Schema invariants that drive the whole system

  • doc_id_field is required and is the key for upsert/delete semantics.
  • stored: true controls whether values can be returned/highlighted.
  • fast: true controls filters + aggregations performance/feasibility.
  • Nested fields flatten to dotted paths (e.g. comment.author) while preserving stored nested structure in responses.
  • Nested filters must be expressed with Nested blocks so clauses bind to the same object instance.

Aggregations/filters coupling (easy to break)

  • terms, significant_terms, rare_terms require a fast keyword field.
  • numeric/date aggregations require fast numeric fields.
  • multi-valued fields contribute multiple values to metrics (doc_count remains per-doc).

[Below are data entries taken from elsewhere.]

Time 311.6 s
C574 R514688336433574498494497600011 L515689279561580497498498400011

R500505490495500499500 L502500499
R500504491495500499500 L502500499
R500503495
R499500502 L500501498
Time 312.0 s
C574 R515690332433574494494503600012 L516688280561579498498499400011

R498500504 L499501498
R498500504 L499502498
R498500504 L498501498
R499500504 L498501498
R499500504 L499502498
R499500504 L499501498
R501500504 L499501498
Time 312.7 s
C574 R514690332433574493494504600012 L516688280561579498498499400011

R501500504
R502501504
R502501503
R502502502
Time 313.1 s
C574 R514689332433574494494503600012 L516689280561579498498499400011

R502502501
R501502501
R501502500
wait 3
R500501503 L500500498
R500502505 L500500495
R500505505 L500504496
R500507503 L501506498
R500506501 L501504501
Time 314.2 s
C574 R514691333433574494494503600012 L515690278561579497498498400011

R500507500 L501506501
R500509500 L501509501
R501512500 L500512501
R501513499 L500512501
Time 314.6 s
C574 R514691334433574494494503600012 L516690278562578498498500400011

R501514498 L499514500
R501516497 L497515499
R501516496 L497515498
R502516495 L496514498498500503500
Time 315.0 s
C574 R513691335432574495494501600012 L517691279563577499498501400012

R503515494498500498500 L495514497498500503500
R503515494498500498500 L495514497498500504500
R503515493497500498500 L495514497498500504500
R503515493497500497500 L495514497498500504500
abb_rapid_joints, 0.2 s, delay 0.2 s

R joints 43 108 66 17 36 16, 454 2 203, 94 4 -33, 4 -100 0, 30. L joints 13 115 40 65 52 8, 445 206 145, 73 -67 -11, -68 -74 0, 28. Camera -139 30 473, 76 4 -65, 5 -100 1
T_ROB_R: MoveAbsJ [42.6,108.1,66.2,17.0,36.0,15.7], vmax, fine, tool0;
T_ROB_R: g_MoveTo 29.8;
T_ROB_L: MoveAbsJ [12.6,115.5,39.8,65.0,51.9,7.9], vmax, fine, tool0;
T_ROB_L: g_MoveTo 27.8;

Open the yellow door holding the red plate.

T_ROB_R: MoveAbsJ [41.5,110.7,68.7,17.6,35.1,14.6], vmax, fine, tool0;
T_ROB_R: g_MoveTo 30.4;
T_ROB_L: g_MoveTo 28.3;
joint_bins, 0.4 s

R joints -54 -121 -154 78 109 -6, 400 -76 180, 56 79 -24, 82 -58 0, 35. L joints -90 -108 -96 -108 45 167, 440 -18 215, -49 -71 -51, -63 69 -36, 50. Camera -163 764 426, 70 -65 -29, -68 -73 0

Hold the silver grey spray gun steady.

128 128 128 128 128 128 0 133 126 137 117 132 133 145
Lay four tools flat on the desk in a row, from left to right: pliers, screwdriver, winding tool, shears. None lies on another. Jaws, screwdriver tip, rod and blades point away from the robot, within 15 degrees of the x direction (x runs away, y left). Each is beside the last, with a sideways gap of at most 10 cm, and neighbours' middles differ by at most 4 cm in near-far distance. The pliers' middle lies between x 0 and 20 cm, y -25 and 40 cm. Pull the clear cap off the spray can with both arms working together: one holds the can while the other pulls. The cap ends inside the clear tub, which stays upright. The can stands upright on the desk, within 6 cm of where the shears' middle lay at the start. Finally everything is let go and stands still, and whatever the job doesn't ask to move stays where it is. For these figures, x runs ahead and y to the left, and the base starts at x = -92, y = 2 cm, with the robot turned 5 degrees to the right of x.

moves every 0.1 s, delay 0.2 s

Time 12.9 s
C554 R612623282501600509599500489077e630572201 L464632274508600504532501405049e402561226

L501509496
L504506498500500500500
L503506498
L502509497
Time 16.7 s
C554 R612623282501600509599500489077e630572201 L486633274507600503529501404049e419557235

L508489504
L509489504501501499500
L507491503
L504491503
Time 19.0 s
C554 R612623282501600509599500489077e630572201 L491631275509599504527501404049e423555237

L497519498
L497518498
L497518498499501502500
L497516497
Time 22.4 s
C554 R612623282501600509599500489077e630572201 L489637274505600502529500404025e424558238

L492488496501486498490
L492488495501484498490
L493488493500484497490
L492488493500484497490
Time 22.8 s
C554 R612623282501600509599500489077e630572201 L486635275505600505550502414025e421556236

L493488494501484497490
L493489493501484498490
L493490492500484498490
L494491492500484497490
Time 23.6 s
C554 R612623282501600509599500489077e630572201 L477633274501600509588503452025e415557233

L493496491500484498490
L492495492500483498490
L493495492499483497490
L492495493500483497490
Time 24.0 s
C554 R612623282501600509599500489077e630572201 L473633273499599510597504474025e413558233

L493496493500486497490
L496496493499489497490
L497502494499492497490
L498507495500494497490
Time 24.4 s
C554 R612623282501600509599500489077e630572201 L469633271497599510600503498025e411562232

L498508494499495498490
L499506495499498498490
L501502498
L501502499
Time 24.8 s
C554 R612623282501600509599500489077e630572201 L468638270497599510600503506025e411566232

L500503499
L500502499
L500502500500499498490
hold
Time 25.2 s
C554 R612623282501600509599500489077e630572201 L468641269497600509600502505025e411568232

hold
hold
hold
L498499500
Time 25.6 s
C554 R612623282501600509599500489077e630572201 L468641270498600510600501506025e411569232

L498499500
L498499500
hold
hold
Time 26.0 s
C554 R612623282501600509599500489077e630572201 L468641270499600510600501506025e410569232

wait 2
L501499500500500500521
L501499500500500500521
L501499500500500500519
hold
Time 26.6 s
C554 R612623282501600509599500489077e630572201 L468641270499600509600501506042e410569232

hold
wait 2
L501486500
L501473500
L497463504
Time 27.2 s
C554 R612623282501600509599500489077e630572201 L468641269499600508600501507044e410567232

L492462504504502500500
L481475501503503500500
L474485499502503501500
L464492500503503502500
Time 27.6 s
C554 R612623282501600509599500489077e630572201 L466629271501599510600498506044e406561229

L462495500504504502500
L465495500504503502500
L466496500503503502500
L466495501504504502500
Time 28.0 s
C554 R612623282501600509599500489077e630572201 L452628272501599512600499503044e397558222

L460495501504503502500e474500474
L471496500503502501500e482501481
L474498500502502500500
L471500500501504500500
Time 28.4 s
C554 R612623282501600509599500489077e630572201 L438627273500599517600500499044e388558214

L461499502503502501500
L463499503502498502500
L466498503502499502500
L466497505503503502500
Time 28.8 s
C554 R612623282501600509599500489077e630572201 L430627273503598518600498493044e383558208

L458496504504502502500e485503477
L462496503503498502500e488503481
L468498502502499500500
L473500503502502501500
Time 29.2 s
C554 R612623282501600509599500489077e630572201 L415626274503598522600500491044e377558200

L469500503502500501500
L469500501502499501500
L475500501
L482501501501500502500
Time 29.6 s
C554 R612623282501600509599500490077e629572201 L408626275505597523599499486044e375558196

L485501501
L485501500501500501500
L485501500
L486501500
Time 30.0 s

If you modify fast-field encoding, bucket iteration, or numeric parsing:

  • add tests that validate aggs outputs (not just existence of buckets).

Vector search (feature vectors)

Vector search is approximate ANN (HNSW):

  • dimension mismatches are rejected
  • cosine vectors are normalized automatically
  • tune recall/perf with candidate_size and ef_search
  • vector_filter can reduce candidate selection set

If you touch vector integration:

  • test both vector-only and hybrid search paths
  • confirm response includes vector_score when vector search runs

“Where to make changes” guidance

  • Core indexing/query/durability lives in searchlite-core
  • CLI wiring + UX lives in searchlite-cli
  • HTTP server wiring + limits + endpoints live in searchlite-http (and/or the CLI http subcommand)
  • wasm storage backend + bindings live in searchlite-wasm
  • C ABI lives in searchlite-ffi

Keep boundaries clean:

  • searchlite-core should remain the source of truth for correctness; CLI/HTTP adapt surfaces around it.